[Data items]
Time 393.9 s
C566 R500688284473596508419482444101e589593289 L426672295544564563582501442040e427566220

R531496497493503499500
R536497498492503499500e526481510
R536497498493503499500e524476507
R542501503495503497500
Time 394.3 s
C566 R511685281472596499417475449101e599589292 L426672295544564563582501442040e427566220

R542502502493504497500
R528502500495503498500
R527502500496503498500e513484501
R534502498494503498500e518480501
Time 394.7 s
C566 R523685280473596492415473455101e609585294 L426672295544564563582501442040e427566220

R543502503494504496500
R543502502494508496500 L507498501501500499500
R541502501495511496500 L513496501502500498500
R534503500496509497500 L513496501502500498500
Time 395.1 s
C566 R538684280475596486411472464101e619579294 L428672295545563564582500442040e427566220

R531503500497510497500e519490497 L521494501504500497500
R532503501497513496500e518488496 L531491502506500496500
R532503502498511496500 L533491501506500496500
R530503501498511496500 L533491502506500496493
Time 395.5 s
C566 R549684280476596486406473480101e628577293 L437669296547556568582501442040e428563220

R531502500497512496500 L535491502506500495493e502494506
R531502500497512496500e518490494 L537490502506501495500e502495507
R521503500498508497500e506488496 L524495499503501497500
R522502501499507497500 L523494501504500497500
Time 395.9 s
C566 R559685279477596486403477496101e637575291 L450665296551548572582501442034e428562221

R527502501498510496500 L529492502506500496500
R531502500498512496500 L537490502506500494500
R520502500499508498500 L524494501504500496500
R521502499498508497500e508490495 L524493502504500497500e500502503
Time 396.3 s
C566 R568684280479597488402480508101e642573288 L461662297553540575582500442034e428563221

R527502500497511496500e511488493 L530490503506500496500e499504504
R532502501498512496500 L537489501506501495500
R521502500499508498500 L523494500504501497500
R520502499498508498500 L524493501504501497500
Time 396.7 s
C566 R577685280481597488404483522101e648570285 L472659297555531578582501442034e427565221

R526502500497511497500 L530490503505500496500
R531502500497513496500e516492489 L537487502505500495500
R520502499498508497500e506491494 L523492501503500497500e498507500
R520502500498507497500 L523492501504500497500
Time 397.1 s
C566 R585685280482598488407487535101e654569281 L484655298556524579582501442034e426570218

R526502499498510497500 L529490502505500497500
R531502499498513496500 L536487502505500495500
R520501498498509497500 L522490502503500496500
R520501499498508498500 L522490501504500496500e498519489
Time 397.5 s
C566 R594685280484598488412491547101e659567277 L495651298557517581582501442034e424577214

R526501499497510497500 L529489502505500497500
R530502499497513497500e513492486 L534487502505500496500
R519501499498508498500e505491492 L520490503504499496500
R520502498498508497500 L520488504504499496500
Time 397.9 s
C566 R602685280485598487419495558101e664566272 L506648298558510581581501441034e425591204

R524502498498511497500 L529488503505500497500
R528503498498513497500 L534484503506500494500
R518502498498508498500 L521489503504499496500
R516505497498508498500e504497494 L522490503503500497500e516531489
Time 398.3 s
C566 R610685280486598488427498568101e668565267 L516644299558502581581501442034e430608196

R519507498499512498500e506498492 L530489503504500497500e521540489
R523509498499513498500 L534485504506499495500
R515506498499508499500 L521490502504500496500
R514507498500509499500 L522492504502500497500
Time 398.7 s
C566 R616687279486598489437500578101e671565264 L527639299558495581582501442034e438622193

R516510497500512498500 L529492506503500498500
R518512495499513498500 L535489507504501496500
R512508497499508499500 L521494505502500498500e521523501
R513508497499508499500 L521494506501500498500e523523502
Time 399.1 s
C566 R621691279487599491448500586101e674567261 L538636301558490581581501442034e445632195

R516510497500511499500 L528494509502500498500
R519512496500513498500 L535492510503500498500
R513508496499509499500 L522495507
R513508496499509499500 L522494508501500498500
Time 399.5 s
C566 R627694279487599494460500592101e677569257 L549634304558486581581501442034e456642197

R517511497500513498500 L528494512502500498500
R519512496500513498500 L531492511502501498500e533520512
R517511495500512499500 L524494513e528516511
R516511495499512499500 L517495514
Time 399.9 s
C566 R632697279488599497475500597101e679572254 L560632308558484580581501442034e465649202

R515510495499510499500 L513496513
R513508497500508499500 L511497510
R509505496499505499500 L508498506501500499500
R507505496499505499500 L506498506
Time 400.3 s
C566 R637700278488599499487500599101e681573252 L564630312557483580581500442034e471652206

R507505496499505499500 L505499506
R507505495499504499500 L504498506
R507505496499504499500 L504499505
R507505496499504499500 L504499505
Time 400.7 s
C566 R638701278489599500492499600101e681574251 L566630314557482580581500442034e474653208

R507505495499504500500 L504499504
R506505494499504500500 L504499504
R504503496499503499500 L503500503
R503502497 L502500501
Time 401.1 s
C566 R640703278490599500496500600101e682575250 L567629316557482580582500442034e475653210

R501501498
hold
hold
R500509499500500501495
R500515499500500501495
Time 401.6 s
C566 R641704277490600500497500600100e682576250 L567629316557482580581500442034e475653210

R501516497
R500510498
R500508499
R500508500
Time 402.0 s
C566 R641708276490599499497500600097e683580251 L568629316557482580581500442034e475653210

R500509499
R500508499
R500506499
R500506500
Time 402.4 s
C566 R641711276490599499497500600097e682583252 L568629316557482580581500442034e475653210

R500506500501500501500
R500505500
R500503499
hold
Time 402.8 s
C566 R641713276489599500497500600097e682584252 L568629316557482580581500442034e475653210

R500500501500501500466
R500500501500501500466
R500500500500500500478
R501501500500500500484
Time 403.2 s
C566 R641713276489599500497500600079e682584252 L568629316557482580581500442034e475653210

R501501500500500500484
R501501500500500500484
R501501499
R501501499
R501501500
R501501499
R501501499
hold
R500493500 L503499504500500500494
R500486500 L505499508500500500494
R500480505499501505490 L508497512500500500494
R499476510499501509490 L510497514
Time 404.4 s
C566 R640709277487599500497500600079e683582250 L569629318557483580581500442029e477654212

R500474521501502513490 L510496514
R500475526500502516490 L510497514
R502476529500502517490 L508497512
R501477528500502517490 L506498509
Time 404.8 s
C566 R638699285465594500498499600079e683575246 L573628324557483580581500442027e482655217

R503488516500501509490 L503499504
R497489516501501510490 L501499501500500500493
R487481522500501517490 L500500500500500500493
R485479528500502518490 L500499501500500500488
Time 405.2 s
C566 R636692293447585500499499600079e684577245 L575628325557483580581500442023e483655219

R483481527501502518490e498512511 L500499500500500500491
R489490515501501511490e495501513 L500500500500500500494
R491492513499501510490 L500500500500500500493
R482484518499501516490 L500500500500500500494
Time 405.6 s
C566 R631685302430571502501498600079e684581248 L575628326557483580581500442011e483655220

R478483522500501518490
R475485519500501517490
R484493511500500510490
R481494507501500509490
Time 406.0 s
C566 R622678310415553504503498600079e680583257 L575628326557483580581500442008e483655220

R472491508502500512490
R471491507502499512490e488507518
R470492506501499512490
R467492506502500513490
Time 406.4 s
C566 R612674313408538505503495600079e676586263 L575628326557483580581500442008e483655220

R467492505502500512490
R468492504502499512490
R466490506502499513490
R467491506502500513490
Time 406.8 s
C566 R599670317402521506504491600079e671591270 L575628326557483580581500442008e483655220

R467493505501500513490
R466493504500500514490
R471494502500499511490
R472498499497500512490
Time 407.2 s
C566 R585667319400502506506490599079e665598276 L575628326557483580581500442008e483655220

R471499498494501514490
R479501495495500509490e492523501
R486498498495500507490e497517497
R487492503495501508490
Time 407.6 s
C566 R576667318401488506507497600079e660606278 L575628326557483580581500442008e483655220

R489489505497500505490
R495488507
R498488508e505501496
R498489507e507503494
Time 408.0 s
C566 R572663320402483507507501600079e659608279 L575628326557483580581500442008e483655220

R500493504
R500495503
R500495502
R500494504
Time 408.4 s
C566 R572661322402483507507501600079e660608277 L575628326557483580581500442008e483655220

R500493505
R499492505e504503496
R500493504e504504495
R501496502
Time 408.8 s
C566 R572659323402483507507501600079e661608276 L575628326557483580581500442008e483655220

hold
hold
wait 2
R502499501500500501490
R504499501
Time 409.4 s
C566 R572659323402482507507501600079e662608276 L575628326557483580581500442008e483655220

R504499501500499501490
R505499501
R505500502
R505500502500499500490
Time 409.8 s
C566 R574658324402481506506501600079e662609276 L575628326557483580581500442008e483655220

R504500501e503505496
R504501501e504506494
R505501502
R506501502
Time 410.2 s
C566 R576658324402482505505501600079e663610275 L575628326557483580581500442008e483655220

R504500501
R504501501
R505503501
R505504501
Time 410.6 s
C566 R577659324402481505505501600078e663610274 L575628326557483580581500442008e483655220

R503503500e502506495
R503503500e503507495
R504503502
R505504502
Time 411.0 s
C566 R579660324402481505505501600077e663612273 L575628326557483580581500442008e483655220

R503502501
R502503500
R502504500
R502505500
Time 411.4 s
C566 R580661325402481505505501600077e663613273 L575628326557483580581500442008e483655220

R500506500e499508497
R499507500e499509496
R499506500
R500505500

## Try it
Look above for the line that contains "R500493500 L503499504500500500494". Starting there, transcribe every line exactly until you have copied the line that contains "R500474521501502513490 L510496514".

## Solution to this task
R500493500 L503499504500500500494
R500486500 L505499508500500500494
R500480505499501505490 L508497512500500500494
R499476510499501509490 L510497514
Time 404.4 s
C566 R640709277487599500497500600079e683582250 L569629318557483580581500442029e477654212

R500474521501502513490 L510496514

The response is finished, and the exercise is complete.